What Therapy Actually Is

Therapy is a professional relationship in which a trained practitioner helps you understand the patterns in your thoughts, feelings, and behaviours, and develop more effective ways of relating to yourself and your life. It is not advice-giving. It is not someone telling you what to do or what to feel. It is not a confession that you cannot cope. It is a structured, evidence-based intervention for improving psychological health, no different in principle from physiotherapy for a physical injury: you go, you do difficult work, you develop new capacity, you leave stronger than you came.

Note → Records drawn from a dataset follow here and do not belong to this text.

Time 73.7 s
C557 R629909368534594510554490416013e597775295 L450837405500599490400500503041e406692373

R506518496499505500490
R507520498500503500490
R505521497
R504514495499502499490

Different types of therapy address different concerns. Cognitive Behavioural Therapy has the strongest evidence base for anxiety and depression and works by identifying and restructuring unhelpful thought patterns and behavioural responses. Psychodynamic therapy explores how past experiences, particularly from early life, shape present patterns in ways that are often outside conscious awareness. Acceptance and Commitment Therapy builds psychological flexibility and the capacity to move toward what matters even in the presence of difficult thoughts and feelings. Trauma-focused therapies, including EMDR and somatic approaches, address the specific ways traumatic experience is held in the mind and body and how it can be processed and integrated.

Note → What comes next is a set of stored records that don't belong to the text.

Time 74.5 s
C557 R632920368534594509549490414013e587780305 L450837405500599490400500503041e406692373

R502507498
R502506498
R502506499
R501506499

The Cost Question Has Real Answers

Private therapy in India's major cities typically costs between Rs 1,500 and Rs 5,000 per session, which is genuinely inaccessible for many young people. But lower-cost options exist and are far less known than they should be. NIMHANS, the National Institute of Mental Health and Neurosciences, offers outpatient mental health services. Government district hospitals have psychiatry and psychology departments. iCall, run by the Tata Institute of Social Sciences, offers affordable counselling by trained professionals. Vandrevala Foundation runs a free 24-hour mental health helpline. Online therapy platforms including YourDOST, Wysa, and InnerHour offer more affordable access than traditional in-person therapy. University counselling services, where they exist, are typically free to students.


"Asking for help is not giving up. It is refusing to give up on yourself. That is the braver choice."

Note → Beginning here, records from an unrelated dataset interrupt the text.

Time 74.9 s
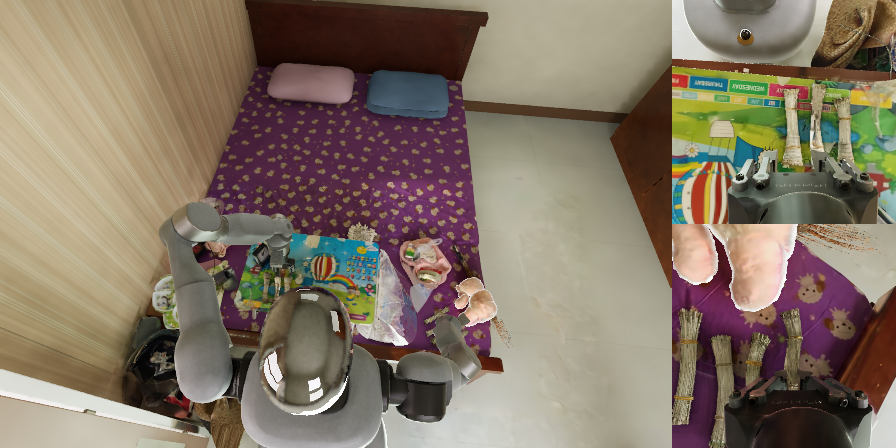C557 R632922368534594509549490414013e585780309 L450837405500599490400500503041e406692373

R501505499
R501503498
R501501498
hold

On Stigma and What It Actually Costs

The stigma around mental health treatment in India operates at multiple levels simultaneously. There is the individual level: the internalised belief that needing help is a weakness. There is the family level: the fear that a member seeking therapy reflects badly on the family's functioning or honour. There is the social level: the professional risk in certain environments of being known as someone who struggles with mental health. And there is the cultural level: religious and philosophical traditions that sometimes interpret psychological distress as a spiritual failure rather than a health condition.


Each of these layers of stigma has a cost. The cost is measured in untreated depression, in unresolved trauma, in anxiety that compounds over the years, in lives that are smaller and more painful than they needed to be. The way stigma changes is when people speak honestly about their own experience. You are not required to announce your therapy on social media. But you are allowed to tell the truth to a friend. And that truth might be the permission someone else needed to seek the help they have been putting off for years.